The character in question here is Omelogor, Chiamaka’s cousin in Ngozi Chimamanda Adichie’s newest and most engaging novel – Dream Count. Omelogor is the person I’m trying to wrap my head around to try to see if I can present a description of her that makes sense to me before it can make sense to other people. Omelogor is very complex, but then, trying to decipher a complex character is a project that appeals to us as humans, even when we intuitively feel that failure could be the fate of such an exercise in the long run. But I’ll try. As the French say, “The difficulty of succeeding only makes it more imperative for us to try.” By the way, that’s a very bad translation indeed, because the original expression in Beaumarchais’ play = Le Barbier de Seville goes thus, “La difficulté de réussir ne fait qu’ajouter à la nécessité d’entreprendre.”.
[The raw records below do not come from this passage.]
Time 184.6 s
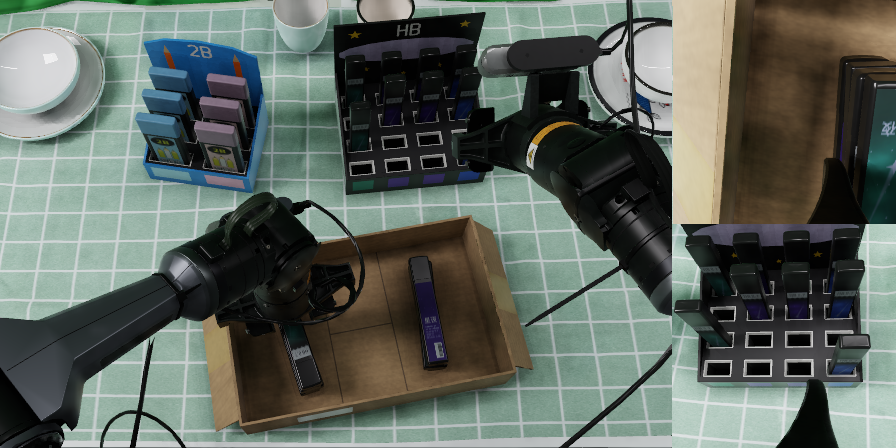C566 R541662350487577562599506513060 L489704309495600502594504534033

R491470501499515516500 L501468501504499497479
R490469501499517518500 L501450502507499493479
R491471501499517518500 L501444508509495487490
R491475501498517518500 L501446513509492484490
Yes, the subject of my reflection is Omelogor, her actions and her thoughts as reflected in the story in the section of the book that bears her name. I am asking whether Omelogor is the world’s modern female Robin Hood, (And it should not surprise anyone that the name of the NGO she established and devoted to supporting female empowerment is known as Robyn Hood – how cheeky!). I am also wondering aloud whether Omelogor is a social iconoclast, a deliberate disruptor of social norms and conventions, a social avenger, a woman who is willing to stand up to the rich and powerful, a career banker who does not think twice about using a mop to poke at comfortable glass ceilings of society, a very composed male-eater or a bit of all of these. Who thus, is this engaging and unusual character, this bold character, who sets out to speak with frankness on several issues that most women would approach with a lot of caution, you may ask? Omelogor is someone who can throw caution to the wind and who speaks her mind on very difficult issues, can make up her mind on very complex social issues, and who can go ahead to do things that run counter to the dominant trends and the dominant models of sex roles in society. Once her mind is made up, she just goes ahead and does these things, without as much as batting an eyelid about what the consequences could be.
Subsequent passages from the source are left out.